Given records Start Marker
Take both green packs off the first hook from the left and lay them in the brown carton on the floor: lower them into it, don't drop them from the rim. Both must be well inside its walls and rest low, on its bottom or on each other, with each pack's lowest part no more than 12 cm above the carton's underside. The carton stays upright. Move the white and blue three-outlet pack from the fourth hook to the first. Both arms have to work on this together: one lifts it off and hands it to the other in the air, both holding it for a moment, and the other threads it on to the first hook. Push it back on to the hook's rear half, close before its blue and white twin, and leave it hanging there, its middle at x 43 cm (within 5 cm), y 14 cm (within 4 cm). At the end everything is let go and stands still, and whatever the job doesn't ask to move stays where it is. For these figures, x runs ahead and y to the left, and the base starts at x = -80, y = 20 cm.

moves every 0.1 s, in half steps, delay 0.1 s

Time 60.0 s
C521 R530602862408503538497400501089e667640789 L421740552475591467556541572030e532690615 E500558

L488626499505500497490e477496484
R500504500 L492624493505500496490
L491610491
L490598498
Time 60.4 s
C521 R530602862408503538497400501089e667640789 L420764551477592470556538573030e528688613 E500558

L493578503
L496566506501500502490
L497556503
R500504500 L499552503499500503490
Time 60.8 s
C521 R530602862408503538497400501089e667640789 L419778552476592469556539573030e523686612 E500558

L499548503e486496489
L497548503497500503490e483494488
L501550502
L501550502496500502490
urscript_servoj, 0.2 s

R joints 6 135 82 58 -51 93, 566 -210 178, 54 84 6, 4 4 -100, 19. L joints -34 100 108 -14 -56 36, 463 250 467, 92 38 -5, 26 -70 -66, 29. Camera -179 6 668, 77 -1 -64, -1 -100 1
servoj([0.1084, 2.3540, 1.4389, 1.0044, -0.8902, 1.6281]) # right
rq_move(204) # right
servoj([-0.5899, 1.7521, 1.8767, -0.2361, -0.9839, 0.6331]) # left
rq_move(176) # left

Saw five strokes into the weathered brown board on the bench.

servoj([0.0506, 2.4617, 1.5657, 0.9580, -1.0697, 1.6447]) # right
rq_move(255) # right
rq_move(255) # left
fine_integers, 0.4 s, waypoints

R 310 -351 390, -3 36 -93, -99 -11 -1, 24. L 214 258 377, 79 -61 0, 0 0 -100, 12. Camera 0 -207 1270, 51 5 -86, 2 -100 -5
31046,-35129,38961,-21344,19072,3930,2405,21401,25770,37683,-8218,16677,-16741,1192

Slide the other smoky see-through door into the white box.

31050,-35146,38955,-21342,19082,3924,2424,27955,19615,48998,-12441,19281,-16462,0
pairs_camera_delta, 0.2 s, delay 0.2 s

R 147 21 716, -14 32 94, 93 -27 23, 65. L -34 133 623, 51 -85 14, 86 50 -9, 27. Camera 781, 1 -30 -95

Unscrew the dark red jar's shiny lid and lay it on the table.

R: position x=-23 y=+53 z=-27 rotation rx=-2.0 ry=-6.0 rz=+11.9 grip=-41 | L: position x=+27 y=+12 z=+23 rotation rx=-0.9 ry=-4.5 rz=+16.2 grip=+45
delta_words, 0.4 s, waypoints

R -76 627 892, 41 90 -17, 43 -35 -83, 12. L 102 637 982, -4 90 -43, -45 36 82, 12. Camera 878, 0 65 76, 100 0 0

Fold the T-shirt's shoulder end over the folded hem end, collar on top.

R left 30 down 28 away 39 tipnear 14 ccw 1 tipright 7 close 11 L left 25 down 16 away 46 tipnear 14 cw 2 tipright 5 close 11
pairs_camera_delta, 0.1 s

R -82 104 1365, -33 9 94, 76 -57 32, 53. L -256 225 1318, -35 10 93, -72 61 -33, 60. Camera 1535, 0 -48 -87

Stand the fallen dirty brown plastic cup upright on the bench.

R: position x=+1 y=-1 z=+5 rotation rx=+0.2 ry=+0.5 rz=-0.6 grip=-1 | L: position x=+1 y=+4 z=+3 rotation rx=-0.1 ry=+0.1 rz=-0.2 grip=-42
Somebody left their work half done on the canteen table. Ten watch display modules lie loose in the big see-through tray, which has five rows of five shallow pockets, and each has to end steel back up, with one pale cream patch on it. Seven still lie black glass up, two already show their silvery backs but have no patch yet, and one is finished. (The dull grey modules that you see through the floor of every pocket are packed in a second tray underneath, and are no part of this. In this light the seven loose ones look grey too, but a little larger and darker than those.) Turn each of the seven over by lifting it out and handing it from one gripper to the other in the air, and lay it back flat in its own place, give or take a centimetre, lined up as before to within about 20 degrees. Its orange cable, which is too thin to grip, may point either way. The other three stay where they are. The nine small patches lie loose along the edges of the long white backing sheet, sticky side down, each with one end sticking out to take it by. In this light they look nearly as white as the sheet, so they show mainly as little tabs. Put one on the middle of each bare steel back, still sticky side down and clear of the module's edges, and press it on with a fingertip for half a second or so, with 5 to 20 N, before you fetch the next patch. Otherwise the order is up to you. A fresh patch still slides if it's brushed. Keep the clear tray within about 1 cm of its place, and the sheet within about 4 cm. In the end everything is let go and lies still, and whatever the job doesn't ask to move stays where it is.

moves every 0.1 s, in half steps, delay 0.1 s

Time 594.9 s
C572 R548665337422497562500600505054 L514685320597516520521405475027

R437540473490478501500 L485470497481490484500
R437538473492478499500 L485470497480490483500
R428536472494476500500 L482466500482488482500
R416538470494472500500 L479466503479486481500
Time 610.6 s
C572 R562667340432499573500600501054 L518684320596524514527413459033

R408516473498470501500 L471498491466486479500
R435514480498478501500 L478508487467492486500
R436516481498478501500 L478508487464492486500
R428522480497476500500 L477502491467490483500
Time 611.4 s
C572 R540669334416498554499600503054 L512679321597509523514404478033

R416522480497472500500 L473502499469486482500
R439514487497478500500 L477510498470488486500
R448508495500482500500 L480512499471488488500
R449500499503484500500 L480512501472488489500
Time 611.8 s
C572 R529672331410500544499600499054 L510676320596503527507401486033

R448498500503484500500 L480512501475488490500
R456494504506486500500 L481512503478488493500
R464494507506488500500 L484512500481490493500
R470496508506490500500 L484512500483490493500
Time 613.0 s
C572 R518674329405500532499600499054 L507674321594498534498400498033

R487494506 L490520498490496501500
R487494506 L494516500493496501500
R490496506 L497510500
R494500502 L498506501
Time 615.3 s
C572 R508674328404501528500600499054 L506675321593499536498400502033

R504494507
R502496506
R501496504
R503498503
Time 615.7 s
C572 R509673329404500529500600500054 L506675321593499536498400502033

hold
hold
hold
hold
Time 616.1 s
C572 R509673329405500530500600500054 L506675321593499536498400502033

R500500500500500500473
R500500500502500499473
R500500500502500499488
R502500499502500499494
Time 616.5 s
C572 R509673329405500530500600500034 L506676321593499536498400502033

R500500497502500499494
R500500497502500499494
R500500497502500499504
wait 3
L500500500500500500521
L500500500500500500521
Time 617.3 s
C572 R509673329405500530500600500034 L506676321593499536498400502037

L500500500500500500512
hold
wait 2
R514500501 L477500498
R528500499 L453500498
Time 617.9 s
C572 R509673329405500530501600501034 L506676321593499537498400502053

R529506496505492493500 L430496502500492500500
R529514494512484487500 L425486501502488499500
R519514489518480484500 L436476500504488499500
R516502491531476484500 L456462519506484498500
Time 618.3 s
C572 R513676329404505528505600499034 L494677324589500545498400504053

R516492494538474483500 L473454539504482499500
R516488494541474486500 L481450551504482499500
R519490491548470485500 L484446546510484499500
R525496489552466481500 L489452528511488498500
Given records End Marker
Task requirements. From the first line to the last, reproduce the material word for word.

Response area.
Take both green packs off the first hook from the left and lay them in the brown carton on the floor: lower them into it, don't drop them from the rim. Both must be well inside its walls and rest low, on its bottom or on each other, with each pack's lowest part no more than 12 cm above the carton's underside. The carton stays upright. Move the white and blue three-outlet pack from the fourth hook to the first. Both arms have to work on this together: one lifts it off and hands it to the other in the air, both holding it for a moment, and the other threads it on to the first hook. Push it back on to the hook's rear half, close before its blue and white twin, and leave it hanging there, its middle at x 43 cm (within 5 cm), y 14 cm (within 4 cm). At the end everything is let go and stands still, and whatever the job doesn't ask to move stays where it is. For these figures, x runs ahead and y to the left, and the base starts at x = -80, y = 20 cm.

moves every 0.1 s, in half steps, delay 0.1 s

Time 60.0 s
C521 R530602862408503538497400501089e667640789 L421740552475591467556541572030e532690615 E500558

L488626499505500497490e477496484
R500504500 L492624493505500496490
L491610491
L490598498
Time 60.4 s
C521 R530602862408503538497400501089e667640789 L420764551477592470556538573030e528688613 E500558

L493578503
L496566506501500502490
L497556503
R500504500 L499552503499500503490
Time 60.8 s
C521 R530602862408503538497400501089e667640789 L419778552476592469556539573030e523686612 E500558

L499548503e486496489
L497548503497500503490e483494488
L501550502
L501550502496500502490
urscript_servoj, 0.2 s

R joints 6 135 82 58 -51 93, 566 -210 178, 54 84 6, 4 4 -100, 19. L joints -34 100 108 -14 -56 36, 463 250 467, 92 38 -5, 26 -70 -66, 29. Camera -179 6 668, 77 -1 -64, -1 -100 1
servoj([0.1084, 2.3540, 1.4389, 1.0044, -0.8902, 1.6281]) # right
rq_move(204) # right
servoj([-0.5899, 1.7521, 1.8767, -0.2361, -0.9839, 0.6331]) # left
rq_move(176) # left

Saw five strokes into the weathered brown board on the bench.

servoj([0.0506, 2.4617, 1.5657, 0.9580, -1.0697, 1.6447]) # right
rq_move(255) # right
rq_move(255) # left
fine_integers, 0.4 s, waypoints

R 310 -351 390, -3 36 -93, -99 -11 -1, 24. L 214 258 377, 79 -61 0, 0 0 -100, 12. Camera 0 -207 1270, 51 5 -86, 2 -100 -5
31046,-35129,38961,-21344,19072,3930,2405,21401,25770,37683,-8218,16677,-16741,1192

Slide the other smoky see-through door into the white box.

31050,-35146,38955,-21342,19082,3924,2424,27955,19615,48998,-12441,19281,-16462,0
pairs_camera_delta, 0.2 s, delay 0.2 s

R 147 21 716, -14 32 94, 93 -27 23, 65. L -34 133 623, 51 -85 14, 86 50 -9, 27. Camera 781, 1 -30 -95

Unscrew the dark red jar's shiny lid and lay it on the table.

R: position x=-23 y=+53 z=-27 rotation rx=-2.0 ry=-6.0 rz=+11.9 grip=-41 | L: position x=+27 y=+12 z=+23 rotation rx=-0.9 ry=-4.5 rz=+16.2 grip=+45
delta_words, 0.4 s, waypoints

R -76 627 892, 41 90 -17, 43 -35 -83, 12. L 102 637 982, -4 90 -43, -45 36 82, 12. Camera 878, 0 65 76, 100 0 0

Fold the T-shirt's shoulder end over the folded hem end, collar on top.

R left 30 down 28 away 39 tipnear 14 ccw 1 tipright 7 close 11 L left 25 down 16 away 46 tipnear 14 cw 2 tipright 5 close 11
pairs_camera_delta, 0.1 s

R -82 104 1365, -33 9 94, 76 -57 32, 53. L -256 225 1318, -35 10 93, -72 61 -33, 60. Camera 1535, 0 -48 -87

Stand the fallen dirty brown plastic cup upright on the bench.

R: position x=+1 y=-1 z=+5 rotation rx=+0.2 ry=+0.5 rz=-0.6 grip=-1 | L: position x=+1 y=+4 z=+3 rotation rx=-0.1 ry=+0.1 rz=-0.2 grip=-42
Somebody left their work half done on the canteen table. Ten watch display modules lie loose in the big see-through tray, which has five rows of five shallow pockets, and each has to end steel back up, with one pale cream patch on it. Seven still lie black glass up, two already show their silvery backs but have no patch yet, and one is finished. (The dull grey modules that you see through the floor of every pocket are packed in a second tray underneath, and are no part of this. In this light the seven loose ones look grey too, but a little larger and darker than those.) Turn each of the seven over by lifting it out and handing it from one gripper to the other in the air, and lay it back flat in its own place, give or take a centimetre, lined up as before to within about 20 degrees. Its orange cable, which is too thin to grip, may point either way. The other three stay where they are. The nine small patches lie loose along the edges of the long white backing sheet, sticky side down, each with one end sticking out to take it by. In this light they look nearly as white as the sheet, so they show mainly as little tabs. Put one on the middle of each bare steel back, still sticky side down and clear of the module's edges, and press it on with a fingertip for half a second or so, with 5 to 20 N, before you fetch the next patch. Otherwise the order is up to you. A fresh patch still slides if it's brushed. Keep the clear tray within about 1 cm of its place, and the sheet within about 4 cm. In the end everything is let go and lies still, and whatever the job doesn't ask to move stays where it is.

moves every 0.1 s, in half steps, delay 0.1 s

Time 594.9 s
C572 R548665337422497562500600505054 L514685320597516520521405475027

R437540473490478501500 L485470497481490484500
R437538473492478499500 L485470497480490483500
R428536472494476500500 L482466500482488482500
R416538470494472500500 L479466503479486481500
Time 610.6 s
C572 R562667340432499573500600501054 L518684320596524514527413459033

R408516473498470501500 L471498491466486479500
R435514480498478501500 L478508487467492486500
R436516481498478501500 L478508487464492486500
R428522480497476500500 L477502491467490483500
Time 611.4 s
C572 R540669334416498554499600503054 L512679321597509523514404478033

R416522480497472500500 L473502499469486482500
R439514487497478500500 L477510498470488486500
R448508495500482500500 L480512499471488488500
R449500499503484500500 L480512501472488489500
Time 611.8 s
C572 R529672331410500544499600499054 L510676320596503527507401486033

R448498500503484500500 L480512501475488490500
R456494504506486500500 L481512503478488493500
R464494507506488500500 L484512500481490493500
R470496508506490500500 L484512500483490493500
Time 613.0 s
C572 R518674329405500532499600499054 L507674321594498534498400498033

R487494506 L490520498490496501500
R487494506 L494516500493496501500
R490496506 L497510500
R494500502 L498506501
Time 615.3 s
C572 R508674328404501528500600499054 L506675321593499536498400502033

R504494507
R502496506
R501496504
R503498503
Time 615.7 s
C572 R509673329404500529500600500054 L506675321593499536498400502033

hold
hold
hold
hold
Time 616.1 s
C572 R509673329405500530500600500054 L506675321593499536498400502033

R500500500500500500473
R500500500502500499473
R500500500502500499488
R502500499502500499494
Time 616.5 s
C572 R509673329405500530500600500034 L506676321593499536498400502033

R500500497502500499494
R500500497502500499494
R500500497502500499504
wait 3
L500500500500500500521
L500500500500500500521
Time 617.3 s
C572 R509673329405500530500600500034 L506676321593499536498400502037

L500500500500500500512
hold
wait 2
R514500501 L477500498
R528500499 L453500498
Time 617.9 s
C572 R509673329405500530501600501034 L506676321593499537498400502053

R529506496505492493500 L430496502500492500500
R529514494512484487500 L425486501502488499500
R519514489518480484500 L436476500504488499500
R516502491531476484500 L456462519506484498500
Time 618.3 s
C572 R513676329404505528505600499034 L494677324589500545498400504053

R516492494538474483500 L473454539504482499500
R516488494541474486500 L481450551504482499500
R519490491548470485500 L484446546510484499500
R525496489552466481500 L489452528511488498500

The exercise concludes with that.